In embassies around the world, the diplomats appointed by the Provisional Government denounced the October Revolution. Ambassador Vasili Maklakov, freshly arrived in Paris from Petrograd, led the way and alerted his colleague Boris Bakhmetev in Washington to the danger that America might recognize the territories breaking away from Petrograd’s control. Maklakov was a prominent Kadet and Bakhmetev had been a Marxist as a young man before withdrawing from party politics. The common nightmare of the ambassadors was the dismemberment of ‘Russia’. Maklakov spoke out against the secession of Ukraine; he argued that the Baltic littoral would always be essential to Russian military security — he demanded the retention of naval bases in Helsinki and Tallinn. 1
The Western Allies, angered by the Soviet regime’s withdrawal from the fighting on the eastern front, withdrew their financial credits to Russia while allowing the Provisional Government’s accredited diplomats to continue occupying their embassies and enjoying the immunities of their status. 2Yet they no longer represented a functioning administration and the British cabinet, needing somehow to communicate with Sovnarkom, decided to talk to Maxim Litvinov and Theodore Rothstein, who were among the few Bolsheviks who had stayed behind in Britain. 3A little Bolshevik colony survived in Switzerland, and Vatslav Vorovski informally handled Sovnarkom’s interests in Stockholm; 4but London was the only Western capital to host a leading Bolshevik such as Litvinov, and he now became Sovnarkom’s principal spokesman outside Russia. 5He had begun to attract notice just before the October Revolution and was lionized when he took Ivy out to the theatre in London. The liberal journalist Salvador de Madariaga, an acquaintance, spotted him from a few rows away and moved to sit near him. In the interval he shouted over: ‘Litvinoff, the very man I wanted to meet! What’s going on in Russia?’ Others joined in the conversation and Litvinov told them to look out for the name of Lenin. When the Bolsheviks seized power the next day in Petrograd, Litvinov’s reputation spread across London as the seer of Russian politics. 6
In January 1918 Trotsky cabled Litvinov to announce his appointment as Sovnarkom’s very first ‘plenipotentiary’ in a foreign country. Just as they did not like the word ‘minister’, the communists forbore to call Litvinov an ambassador: revolutionary times called for fresh terminology. Litvinov was pleased to have a job that genuinely aided the party’s cause. Exactly what the job should involve, however, was unclear because Trotsky had to be cautious about what he wrote in open telegrams and anyway knew little about British high politics; and Litvinov was imaginative and willing to take initiatives: his time had come at last.

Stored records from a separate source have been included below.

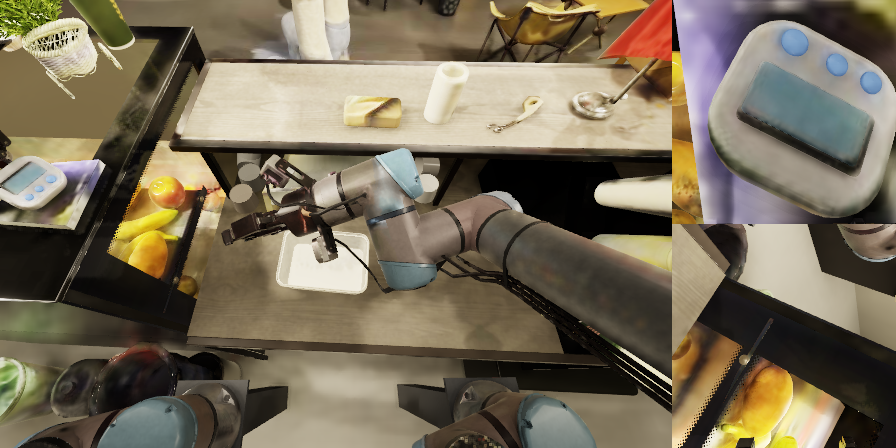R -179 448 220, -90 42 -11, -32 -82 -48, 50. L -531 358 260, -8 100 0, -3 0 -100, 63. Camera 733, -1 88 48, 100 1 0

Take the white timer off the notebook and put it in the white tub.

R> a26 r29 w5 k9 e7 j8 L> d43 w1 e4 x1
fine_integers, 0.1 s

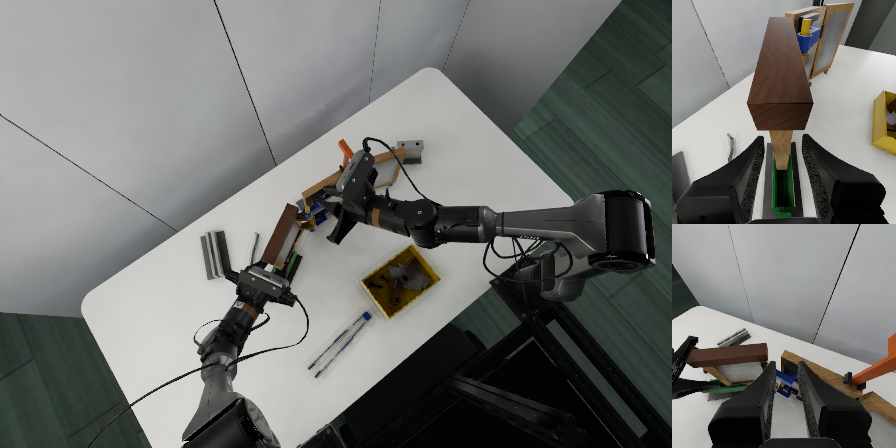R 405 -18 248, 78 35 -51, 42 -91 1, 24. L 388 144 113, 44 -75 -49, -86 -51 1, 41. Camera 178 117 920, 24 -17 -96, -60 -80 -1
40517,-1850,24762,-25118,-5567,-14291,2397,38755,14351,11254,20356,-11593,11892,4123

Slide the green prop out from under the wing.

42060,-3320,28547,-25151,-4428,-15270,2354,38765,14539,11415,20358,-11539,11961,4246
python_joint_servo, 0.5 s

The British War Cabinet discussed Russia on 17 January 1918 and confirmed what Foreign Secretary Balfour had been telling the House of Commons. The Bolsheviks had repudiated their obligations under the treaties of alliance. They had aggravated the jeopardy to Britain and France on the western front by closing down the eastern one. They were stirring up revolutions in the West. The Italians pressed for the Western Allies to sever all relations with them; but Lloyd George and Balfour wished to maintain their para-diplomatic links through Litvinov in Britain and British intermediaries in Russia. 7Balfour expressed the hope that the Bolsheviks might yet cause trouble for the Germans. 8This was not an entirely fantastical consideration. Soviet official policy as yet ruled out signing a separate peace with the Germans, and if the Russo-German negotiations broke down the assumption was that Russia would go back to war with them. Rumours spread around the world. If the British were talking to Litvinov, perhaps the same kind of arrangement might be made in France where Trotsky was said to be planning to appoint another plenipotentiary. 9The British denied that they were granting de facto recognition to Sovnarkom, and Balfour stressed that he would never speak directly with Litvinov or allow him on to Foreign Office premises. 10Litvinov would be used only as a convenient conduit for urgent discussions. 11
This, however, was progress for Sovnarkom; the same was true of Chicherin’s release from prison and the permission given for him to return to Russia. 12Litvinov made the most of the situation. He wrote to Konstantin Nabokov demanding that he vacate Chesham House and hand over the official ciphers. Nabokov replied that it was he and not Litvinov who enjoyed official recognition. 13Litvinov did better for himself when he inaugurated contact with the Foreign Office through an official called Rex Leeper, who conferred regularly with him on matters of politics and war. Meanwhile he scrambled together a working office. In fact he had no offices except the rented rooms he lived in, no designated couriers and no codebook. 14But he cheered himself up by producing headed notepaper in Sovnarkom’s name and asserting a claim of appointment to London’s diplomatic corps. 15He did the rounds of public meetings in February 1918, asking how it could be fair for the British government to prefer Nicholas II’s reactionary government to be in power rather than a democratically elected government. 16He was silent about the violent suppression of the Constituent Assembly. He relied on ignorance or undemanding sympathy among his British listeners, and he saw his task as being to turn sympathizers into enthusiasts.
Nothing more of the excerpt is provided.